Each stage is pluggable:

Stage	Options	Module
Chunking	Fixed-size, Recursive (split on separators), Sentence-aware, Semantic (embedding-based boundaries)	`astromesh/rag/chunking/`
Embeddings	HuggingFace Inference API, SentenceTransformers (local), Ollama	`astromesh/rag/embeddings/`
Vector Store	pgvector, ChromaDB, Qdrant, FAISS	`astromesh/rag/stores/`
Reranking	Cross-encoder (local), Cohere Rerank API	`astromesh/rag/reranking/`

RAG pipelines are configured in config/rag/*.rag.yaml with apiVersion: astromesh/v1, kind: RAGPipeline.

MCP Integration

Module: astromesh/mcp/

Astromesh supports the Model Context Protocol (MCP) in both directions:

MCP Client (`astromesh/mcp/client.py`)

Connects to external MCP servers to discover and invoke remote tools.

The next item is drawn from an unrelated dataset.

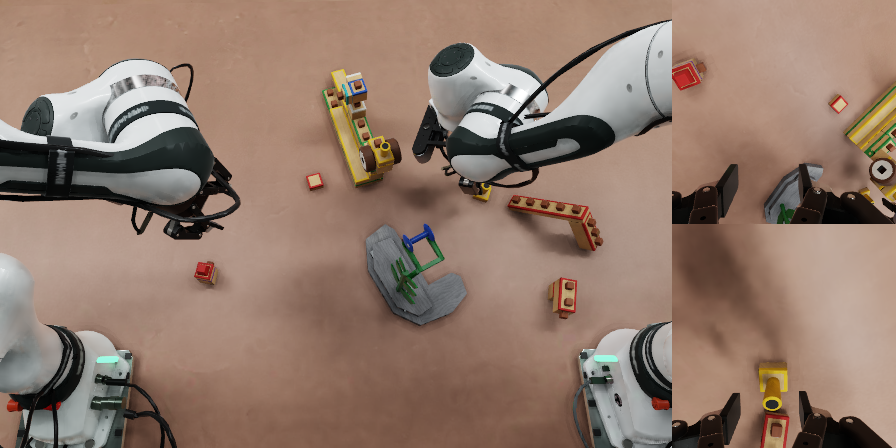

Supports three transport mechanisms:

Transport	Protocol	Use Case
stdio	stdin/stdout JSON-RPC	Local MCP servers, CLI tools
SSE	Server-Sent Events over HTTP	Remote MCP servers with streaming
HTTP	Standard HTTP JSON-RPC	Remote MCP servers, simple request/response

At startup, the MCP client connects to configured servers, fetches their tool manifests, and registers discovered tools in the Tool Registry. Tools are then available to agents just like internal tools.

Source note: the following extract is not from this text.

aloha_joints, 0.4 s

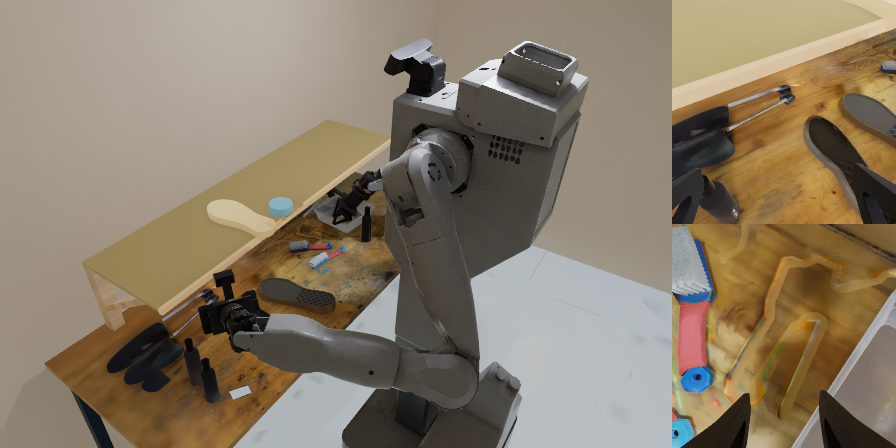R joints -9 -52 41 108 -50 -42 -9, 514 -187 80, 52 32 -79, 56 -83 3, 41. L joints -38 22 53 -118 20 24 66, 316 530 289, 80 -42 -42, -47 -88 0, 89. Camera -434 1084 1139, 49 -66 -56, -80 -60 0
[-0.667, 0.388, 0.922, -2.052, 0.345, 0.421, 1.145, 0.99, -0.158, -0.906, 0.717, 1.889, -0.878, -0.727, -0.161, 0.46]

MCP Server (`astromesh/mcp/server.py`)

Exposes Astromesh agents as MCP tools via a JSON-RPC endpoint at /mcp. This allows other MCP-compatible systems to call your Astromesh agents as if they were tools.

ML Model Registry

Module: astromesh/ml/

The ML Model Registry manages non-LLM machine learning models for tasks like classification, embedding generation, and custom inference:

Registry (model_registry.py) — Register, version, load, and serve ML models
Serving (serving/) — ONNX Runtime and PyTorch model servers for inference
Training (training/) — Classifier and embedding fine-tuning pipelines

Observability

Module: astromesh/observability/

The observability stack provides three pillars of monitoring:

Agent Execution ──► TelemetryManager ──► OpenTelemetry Collector ──► Jaeger/Zipkin
                         │
                    MetricsCollector ──► Prometheus ──► Grafana
                         │
                    CostTracker ──► Usage records + budget alerts

Component	Module	Description
TelemetryManager	`telemetry.py`	Distributed tracing with OpenTelemetry. Creates spans for each pipeline step (guardrails, memory, routing, tool calls). Falls back to `_NoOpSpan` when OpenTelemetry is not installed.
MetricsCollector	`metrics.py`	Prometheus metrics: request counts (by agent, status), latency histograms (by agent, provider), active agents gauge.
CostTracker	`cost_tracker.py`	Per-provider usage records tracking token counts and estimated costs. Supports budget enforcement (alert or block when budget is exceeded) and grouped cost reports.

Layer Interaction Summary

The following rules govern how layers interact:

Layer 1 (API) calls only Layer 2 (Runtime). API routes call runtime.run() and nothing else.
Layer 2 (Runtime) calls only Layer 3 (Core Services). The Agent orchestrates calls to ModelRouter, MemoryManager, ToolRegistry, PromptEngine, and GuardrailsEngine.
Layer 3 (Core Services) calls only Layer 4 (Infrastructure). The ModelRouter calls providers. The MemoryManager calls memory backends. The ToolRegistry calls tool implementations.
Layer 4 (Infrastructure) calls only external systems (LLM endpoints, databases, vector stores, APIs).

No layer ever skips a level. The API Layer never directly calls a provider. The Runtime Engine never directly accesses a database. This strict layering makes the system testable (each layer can be tested in isolation with mocked dependencies) and maintainable (changes to infrastructure never ripple up to the API).